Citation : 2025 Latest Caselaw 1452 J&K
Judgement Date : 22 August, 2025

Jammu & Kashmir High Court

Gautam Ray vs Union Of India And Others on 22 August, 2025

Author: Rajnesh Oswal
Bench: Rajnesh Oswal
     IN THE HIGH COURT OF JAMMU & KASHMIR AND LADAKH AT
                            JAMMU



                                               Reserved on: 06.08.2025
                                               Pronounced on:22.08.2025


CJ Court
                            LPA No.189/2023

Gautam Ray                                     ...APPELLANTS(S)
       Through: -   Mr. Rakesh Sharma, Advocate.

Vs.

Union of India and others                      ...RESPONDENT(S)
       Through: -   Mr. Vishal Sharma, DSGI.

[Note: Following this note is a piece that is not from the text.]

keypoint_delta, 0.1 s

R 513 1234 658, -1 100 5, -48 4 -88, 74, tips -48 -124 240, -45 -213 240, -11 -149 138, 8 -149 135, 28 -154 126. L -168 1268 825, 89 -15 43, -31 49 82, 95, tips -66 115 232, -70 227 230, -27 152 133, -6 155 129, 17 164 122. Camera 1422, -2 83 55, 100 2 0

CORAM: HON'BLE THE CHIEF JUSTICE
             HON'BLE MR. JUSTICE RAJNESH OSWAL, JUDGE

                             JUDGMENT

OSWAL 'J'

1) This intra-court appeal is directed against the

judgment dated 11.08.2023 passed by the learned Writ

Court in SWP No.148/2004, whereby the writ petition

preferred by the appellant challenging the order dated

13.09.2003 issued by respondent No.3 in respect of his

dismissal from service, has been dismissed.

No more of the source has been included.